The project I will be detailing in this post is the first project I completed related to machine learning, and was written in my sophomore year of high school. It is another one of my goals that as this series progresses, the quality and “professionality” of the code written increases with the complexity of the overall project.

Project Overview

The project I am showcasing in this post is a Single Layer Perceptron. This project along with all future projects I showcase are written using only internal libraries. This means no established Deep Learning Libraries. This series of projects is also being written in Java, rather than the popular choice for data science: Python.

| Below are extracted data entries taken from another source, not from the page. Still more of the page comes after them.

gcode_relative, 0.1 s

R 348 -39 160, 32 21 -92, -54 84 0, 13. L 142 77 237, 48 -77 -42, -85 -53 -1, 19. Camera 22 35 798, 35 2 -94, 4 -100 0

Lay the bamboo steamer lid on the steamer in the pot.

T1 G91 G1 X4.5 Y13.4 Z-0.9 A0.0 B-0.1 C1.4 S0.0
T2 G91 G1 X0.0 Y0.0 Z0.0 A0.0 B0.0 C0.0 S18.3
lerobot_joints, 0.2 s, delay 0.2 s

Why? — First I want to address the elephant in the room: Java for Machine Learning?
As criticized as the language is in general, especially for Machine Learning, I chose to write these projects in Java simply out of my enjoyment of the language. Java was the first language I learned, and as such, has always felt the most intuitive to me. Furthermore, my restriction on not using established libraries means that the biggest advantage of using Python in the first place is irrelevant.
Second — Why am I putting a restriction on external libraries?
By writing these projects from scratch I not only learn the importance and abilities of machine learning but also the intricacies of how models work.

Info on the Model — The Single Layer Perceptron (SLP) is among the most basic models for machine learning. Perhaps slightly misleading, the single-layer perceptron possesses not one but two layers: an input layer and an output layer, but no hidden layers like the more advanced Multilayer version. Additionally, in most cases, the activation function is simplified to what is essentially a discrete rounding function.

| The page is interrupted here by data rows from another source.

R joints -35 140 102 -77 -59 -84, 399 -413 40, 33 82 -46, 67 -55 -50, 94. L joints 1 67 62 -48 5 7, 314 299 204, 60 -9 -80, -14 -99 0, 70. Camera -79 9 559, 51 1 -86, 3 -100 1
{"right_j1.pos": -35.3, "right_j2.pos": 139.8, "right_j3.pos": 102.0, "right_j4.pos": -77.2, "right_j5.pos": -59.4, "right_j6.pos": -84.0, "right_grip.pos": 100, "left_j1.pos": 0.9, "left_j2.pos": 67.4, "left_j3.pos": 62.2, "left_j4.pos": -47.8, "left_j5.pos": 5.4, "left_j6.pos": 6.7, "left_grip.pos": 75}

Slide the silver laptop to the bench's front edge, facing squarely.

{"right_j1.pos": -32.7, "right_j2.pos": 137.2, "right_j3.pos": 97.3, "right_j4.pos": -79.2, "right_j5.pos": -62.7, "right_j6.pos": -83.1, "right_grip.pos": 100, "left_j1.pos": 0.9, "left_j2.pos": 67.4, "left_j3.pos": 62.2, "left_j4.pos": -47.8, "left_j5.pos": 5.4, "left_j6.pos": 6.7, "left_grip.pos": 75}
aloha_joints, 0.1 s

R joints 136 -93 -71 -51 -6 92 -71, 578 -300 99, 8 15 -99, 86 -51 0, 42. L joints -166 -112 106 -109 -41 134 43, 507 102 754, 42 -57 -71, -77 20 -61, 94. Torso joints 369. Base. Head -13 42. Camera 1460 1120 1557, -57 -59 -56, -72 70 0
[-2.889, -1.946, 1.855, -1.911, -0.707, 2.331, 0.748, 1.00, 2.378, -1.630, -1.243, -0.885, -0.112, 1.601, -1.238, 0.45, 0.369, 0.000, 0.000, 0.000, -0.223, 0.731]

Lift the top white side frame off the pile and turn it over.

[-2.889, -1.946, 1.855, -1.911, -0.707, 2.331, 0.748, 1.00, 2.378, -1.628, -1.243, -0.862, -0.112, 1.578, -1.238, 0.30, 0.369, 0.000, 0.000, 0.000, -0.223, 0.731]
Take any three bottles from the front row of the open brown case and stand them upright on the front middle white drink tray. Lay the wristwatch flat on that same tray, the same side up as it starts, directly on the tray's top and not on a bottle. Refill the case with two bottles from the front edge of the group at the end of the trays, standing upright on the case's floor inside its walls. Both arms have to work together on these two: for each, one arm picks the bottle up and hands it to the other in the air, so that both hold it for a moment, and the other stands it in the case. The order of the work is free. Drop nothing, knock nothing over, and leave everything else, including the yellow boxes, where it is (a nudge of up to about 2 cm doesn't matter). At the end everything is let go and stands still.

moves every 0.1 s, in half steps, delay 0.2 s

Perceptron model visualization
Perceptron Model Visualization, Source — https://www.javatpoint.com/single-layer-perceptron-in-tensorflow

Design and Creation

As hinted at earlier in this post, this project having been made so soon into my learning of programming, the code written in this project includes multiple poor decisions, most notably the design of the major math-heavy class having only static variables and methods. That being said I do believe it is important to reflect on the progress made throughout the projects I complete.

Because of the SLP’s simplicity, and rather significant lack of detailed, and organized code, it is likewise simple to explain. To start, the following variables are initialized to save the network operations.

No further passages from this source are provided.